Opened 7 years ago

Closed 6 years ago

#1195 closed Bug (fixed)

dev_MERGE_2013: subscript out of array bounds in mpp_lbc_nfd_2d in ORCA2+ln_nogather=T

Reported by: cbricaud Owned by: epico
Priority: low Milestone:
Component: OCE Version: release-3.6
Severity: Keywords:
Cc:

Description

CASE U for npolj = 3 or 4
at line 694:

pt2dl(ji,ijpj) = psgn * pt2dr(iju,ijpjm1-1)

with ORCA2_LIM standard configuration, and ln_nogather=T

Without compiler option for arrys bounds checking, NEMO is finishing like that:

==⇒>> : E R R O R

===========

stpctl: the zonal velocity is larger than 20 m/s
======

kt= 3 max abs(U): 159.3 , i j k: 133 145 29

output of last fields in numwso

==⇒>> : E R R O R

===========

stp_ctl : NEGATIVE sea surface salinity
=======
kt= 3 min SSS: -219.2 , i j: 134 145

output of last fields in numwso

==⇒>> : E R R O R

je suis en train de chercher la modif entre les 2 rev qui le fait planter….

Commit History (2)

ChangesetAuthorTimeChangeLog
4671epico2014-06-17T17:00:51+02:00

bug fix in north fold optimization when land-processes are removed. see ticket #1195

4645epico2014-05-20T17:17:03+02:00

bug fixes for the north-fold optimization. see ticket #1195

Attachments (2)

northFoldProblem2.png (372.5 KB) - added by epico 6 years ago.
northFoldProblem.png (76.4 KB) - added by epico 6 years ago.

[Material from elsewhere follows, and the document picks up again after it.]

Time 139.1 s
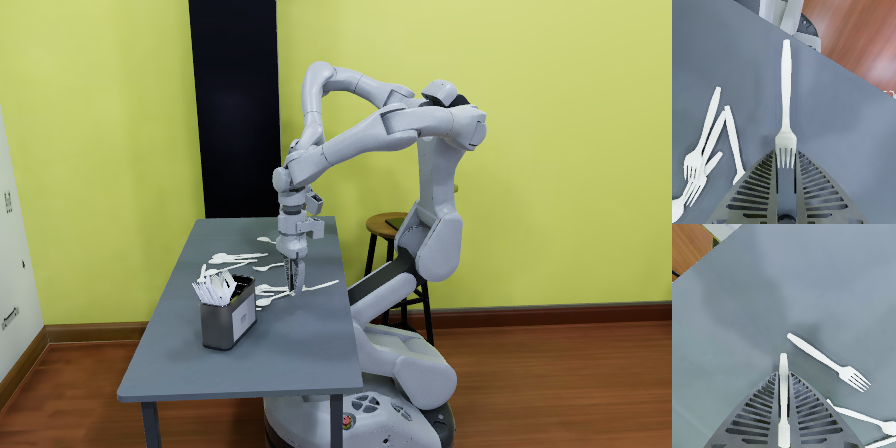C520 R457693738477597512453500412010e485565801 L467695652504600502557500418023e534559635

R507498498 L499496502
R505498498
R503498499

Download all attachments as: .zip

Change History (12)

comment:1 Changed 6 years ago by epico

  • Owner changed from NEMO team to epico
  • Status changed from new to assigned

comment:2 in reply to: ↑ description Changed 6 years ago by epico

Replying to cbricaud:

CASE U for npolj = 3 or 4
at line 694:

pt2dl(ji,ijpj) = psgn * pt2dr(iju,ijpjm1-1)

with ORCA2_LIM standard configuration, and ln_nogather=T

Without compiler option for arrys bounds checking, NEMO is finishing like that:

==⇒>> : E R R O R

===========

stpctl: the zonal velocity is larger than 20 m/s
======

kt= 3 max abs(U): 159.3 , i j k: 133 145 29

output of last fields in numwso

==⇒>> : E R R O R

===========

stp_ctl : NEGATIVE sea surface salinity
=======
kt= 3 min SSS: -219.2 , i j: 134 145

output of last fields in numwso

==⇒>> : E R R O R

je suis en train de chercher la modif entre les 2 rev qui le fait planter….

Dear Clement

we found the bug. Before updating the svn and closing the ticket we wish to be sure our patch is correct.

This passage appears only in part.